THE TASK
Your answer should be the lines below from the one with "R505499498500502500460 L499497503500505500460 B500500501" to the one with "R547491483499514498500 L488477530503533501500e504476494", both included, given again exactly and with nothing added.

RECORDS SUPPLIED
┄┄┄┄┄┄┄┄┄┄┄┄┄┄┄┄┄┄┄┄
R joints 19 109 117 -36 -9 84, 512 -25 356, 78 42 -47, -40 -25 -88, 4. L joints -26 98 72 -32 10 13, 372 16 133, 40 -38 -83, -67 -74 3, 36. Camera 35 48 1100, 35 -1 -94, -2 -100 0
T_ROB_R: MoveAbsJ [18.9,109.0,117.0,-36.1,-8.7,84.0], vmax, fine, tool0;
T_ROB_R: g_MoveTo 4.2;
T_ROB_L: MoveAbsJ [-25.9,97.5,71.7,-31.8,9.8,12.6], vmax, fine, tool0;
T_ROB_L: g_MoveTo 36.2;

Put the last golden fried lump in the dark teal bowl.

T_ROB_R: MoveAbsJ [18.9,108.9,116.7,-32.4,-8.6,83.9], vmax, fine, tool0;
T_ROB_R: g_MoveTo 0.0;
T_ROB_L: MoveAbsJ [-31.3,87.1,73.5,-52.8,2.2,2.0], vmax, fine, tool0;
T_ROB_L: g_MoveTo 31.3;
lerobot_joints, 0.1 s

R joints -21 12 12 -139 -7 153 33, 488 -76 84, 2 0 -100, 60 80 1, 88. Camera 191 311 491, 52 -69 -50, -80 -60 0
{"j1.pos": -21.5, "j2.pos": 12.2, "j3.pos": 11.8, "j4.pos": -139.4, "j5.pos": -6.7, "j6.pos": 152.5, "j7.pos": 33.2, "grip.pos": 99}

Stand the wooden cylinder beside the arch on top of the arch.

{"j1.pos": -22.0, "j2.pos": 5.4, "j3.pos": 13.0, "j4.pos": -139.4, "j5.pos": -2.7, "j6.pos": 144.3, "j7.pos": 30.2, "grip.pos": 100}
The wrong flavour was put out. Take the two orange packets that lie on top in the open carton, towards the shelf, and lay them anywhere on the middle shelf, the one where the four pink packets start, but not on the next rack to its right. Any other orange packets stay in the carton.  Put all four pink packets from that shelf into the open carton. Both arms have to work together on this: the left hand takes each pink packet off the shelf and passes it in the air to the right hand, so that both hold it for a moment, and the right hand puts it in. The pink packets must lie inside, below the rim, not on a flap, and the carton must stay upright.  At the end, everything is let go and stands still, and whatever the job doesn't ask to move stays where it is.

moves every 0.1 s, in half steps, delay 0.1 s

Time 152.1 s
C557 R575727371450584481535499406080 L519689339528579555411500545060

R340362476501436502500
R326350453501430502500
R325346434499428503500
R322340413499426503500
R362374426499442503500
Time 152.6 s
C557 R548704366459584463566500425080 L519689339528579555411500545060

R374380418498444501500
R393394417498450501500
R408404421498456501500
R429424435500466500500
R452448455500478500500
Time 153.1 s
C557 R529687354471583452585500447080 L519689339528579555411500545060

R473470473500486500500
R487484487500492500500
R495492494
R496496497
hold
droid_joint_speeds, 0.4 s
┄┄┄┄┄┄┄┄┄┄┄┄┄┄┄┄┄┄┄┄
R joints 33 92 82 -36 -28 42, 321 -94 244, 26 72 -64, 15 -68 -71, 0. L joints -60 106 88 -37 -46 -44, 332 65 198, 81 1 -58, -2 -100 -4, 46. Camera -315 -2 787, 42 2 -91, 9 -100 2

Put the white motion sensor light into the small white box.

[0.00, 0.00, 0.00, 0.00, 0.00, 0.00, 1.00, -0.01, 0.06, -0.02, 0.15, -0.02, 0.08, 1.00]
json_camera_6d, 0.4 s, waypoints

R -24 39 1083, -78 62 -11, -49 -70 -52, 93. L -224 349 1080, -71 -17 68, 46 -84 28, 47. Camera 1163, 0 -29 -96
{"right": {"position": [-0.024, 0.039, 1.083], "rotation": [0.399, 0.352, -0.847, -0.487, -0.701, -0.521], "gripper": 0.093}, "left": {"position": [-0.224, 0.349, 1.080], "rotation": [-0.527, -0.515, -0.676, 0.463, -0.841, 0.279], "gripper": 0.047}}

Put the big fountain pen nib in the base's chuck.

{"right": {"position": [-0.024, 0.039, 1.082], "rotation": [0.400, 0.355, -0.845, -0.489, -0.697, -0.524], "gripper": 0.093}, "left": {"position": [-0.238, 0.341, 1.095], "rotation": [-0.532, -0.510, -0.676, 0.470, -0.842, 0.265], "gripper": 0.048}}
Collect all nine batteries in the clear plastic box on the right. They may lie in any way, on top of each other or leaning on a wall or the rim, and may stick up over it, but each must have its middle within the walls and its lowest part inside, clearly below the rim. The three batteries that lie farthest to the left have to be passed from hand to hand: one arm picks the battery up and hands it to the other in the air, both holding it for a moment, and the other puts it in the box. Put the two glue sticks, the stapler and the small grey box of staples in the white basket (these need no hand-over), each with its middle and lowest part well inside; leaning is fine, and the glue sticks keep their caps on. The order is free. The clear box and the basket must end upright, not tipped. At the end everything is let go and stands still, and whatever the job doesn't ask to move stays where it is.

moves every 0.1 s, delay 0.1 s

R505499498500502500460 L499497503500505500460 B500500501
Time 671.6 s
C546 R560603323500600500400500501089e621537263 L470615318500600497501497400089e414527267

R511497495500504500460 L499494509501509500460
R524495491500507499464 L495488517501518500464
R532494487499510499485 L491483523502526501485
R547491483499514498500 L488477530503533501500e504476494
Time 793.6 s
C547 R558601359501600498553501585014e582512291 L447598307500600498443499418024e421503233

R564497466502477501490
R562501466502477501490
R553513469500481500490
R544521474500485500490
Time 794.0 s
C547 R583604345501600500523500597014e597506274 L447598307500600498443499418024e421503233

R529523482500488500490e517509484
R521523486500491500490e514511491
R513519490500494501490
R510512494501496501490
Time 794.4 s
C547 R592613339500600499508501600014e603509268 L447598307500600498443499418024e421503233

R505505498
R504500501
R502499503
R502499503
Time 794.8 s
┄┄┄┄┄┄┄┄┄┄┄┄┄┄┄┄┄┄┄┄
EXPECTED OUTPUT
R505499498500502500460 L499497503500505500460 B500500501
Time 671.6 s
C546 R560603323500600500400500501089e621537263 L470615318500600497501497400089e414527267

R511497495500504500460 L499494509501509500460
R524495491500507499464 L495488517501518500464
R532494487499510499485 L491483523502526501485
R547491483499514498500 L488477530503533501500e504476494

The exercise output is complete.